China money rates flat as RRR cut takes effect

SHANGHAI, May 18: China’s money rates were mostly flat, with Friday’s implementaion of a cut in banks’ required reserve ratios (RRR) largely priced into the market earlier this week.
The benchmark weighted-average seven-day bond repurchase rate had inched up 1.07 basis points to 2.6958 percent by midday, snapping 10-straight days of decline.
‘The expectation was already there,’ said a trader at a large state-owned bank in Shanghai, when asked why the benchmark rate rose slightly on the day the RRR cut took effect.
The seven-day rate is still near a 13-month low and 49.44 bps below its close last Friday. Traders say conditions are likely to remain loose, though month-end factors could push up rates slightly next week.

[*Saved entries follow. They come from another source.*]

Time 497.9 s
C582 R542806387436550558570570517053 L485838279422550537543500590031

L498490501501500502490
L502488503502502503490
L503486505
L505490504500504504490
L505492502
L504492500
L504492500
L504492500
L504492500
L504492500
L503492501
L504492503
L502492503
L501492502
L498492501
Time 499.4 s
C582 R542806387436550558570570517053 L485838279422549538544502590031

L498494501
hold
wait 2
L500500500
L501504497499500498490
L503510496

China announced a 50 bps RRR cut on Saturday after economic data the day before showed slowing output, investment, retail sales and bank lending.

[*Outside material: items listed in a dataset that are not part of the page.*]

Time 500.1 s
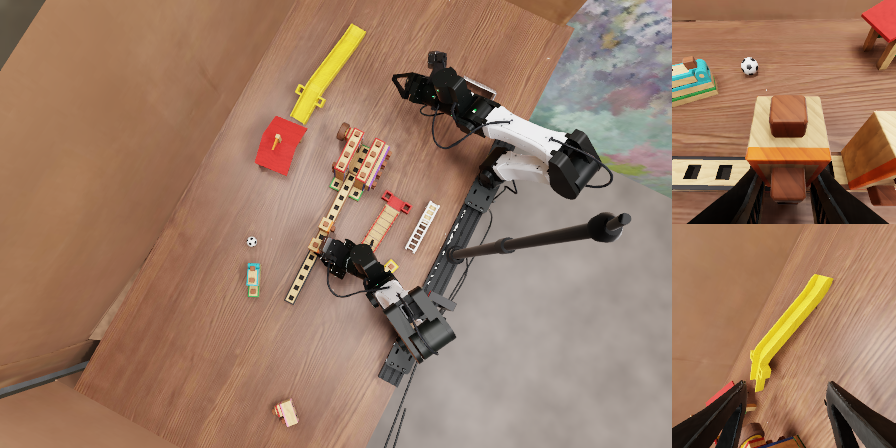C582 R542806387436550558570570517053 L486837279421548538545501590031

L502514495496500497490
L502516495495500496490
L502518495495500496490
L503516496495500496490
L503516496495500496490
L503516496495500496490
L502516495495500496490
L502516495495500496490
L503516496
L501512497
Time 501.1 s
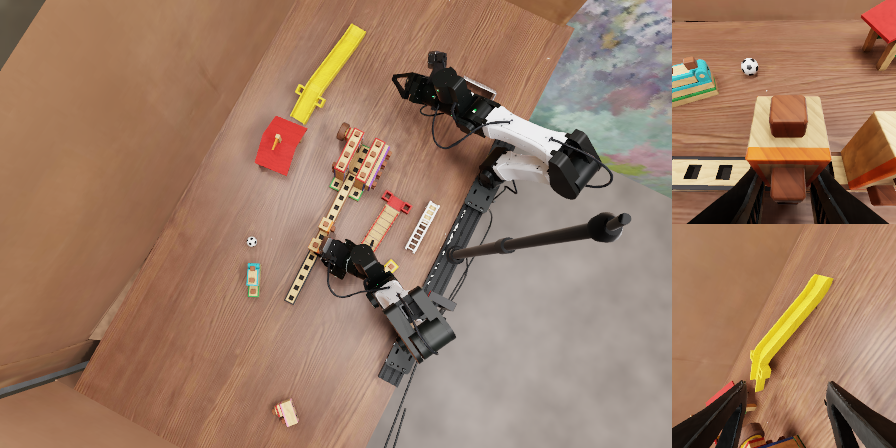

In the bond market, rates edged up after dropping precipitously this week. Benchmark one-year Chinese government bonds rose 15 basis points to 2.45 percent from 2.30 percent at Thursday’s close.
Traders see bond yields stabilizing over the next few weeks as long as there is no additional easing from the central bank.

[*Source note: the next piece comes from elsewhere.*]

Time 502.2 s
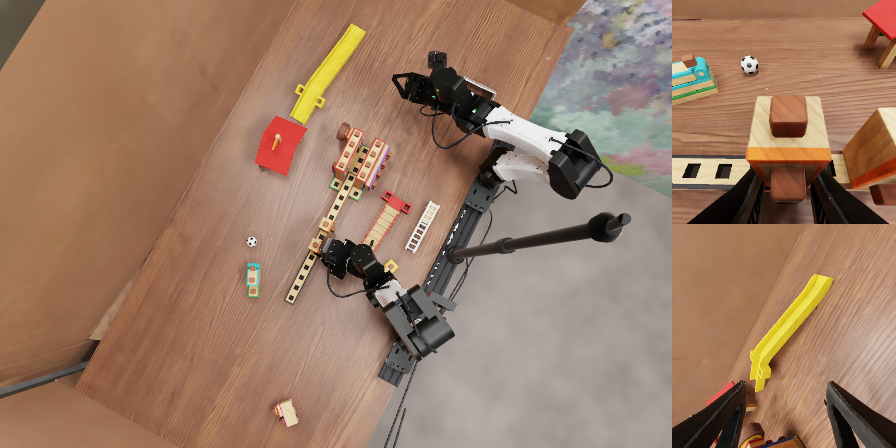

‘The front-end should get support after dropping so much. There is a chance it could decline a bit further, but we don’t see much downside room,’ said a bond trader at a European bank in Shanghai.
But traders said they were doubtful the RRR cut would spur economic activity.
For most of the last decade, rapid growth and rates of investment returns far above the benchmark lending rate meant that loan demand almost always exceeded supply. As a result, liquidity – along with quantitative targets from the central bank – was the main constraint on banks’ ability to lend.
Now, however, analysts and traders say the lack of corporate demand for credit due to firms’ uncertainty about demand in the real economy is the main reason for weak loan growth in April.
News of Greece’s possible exit from the euro and sluggish domestic investment and consumer spending have further dented potential borrowers’ appetite for new loans.
Under such conditions, increasing bank liquidity may do little to spur additional lending, analysts said.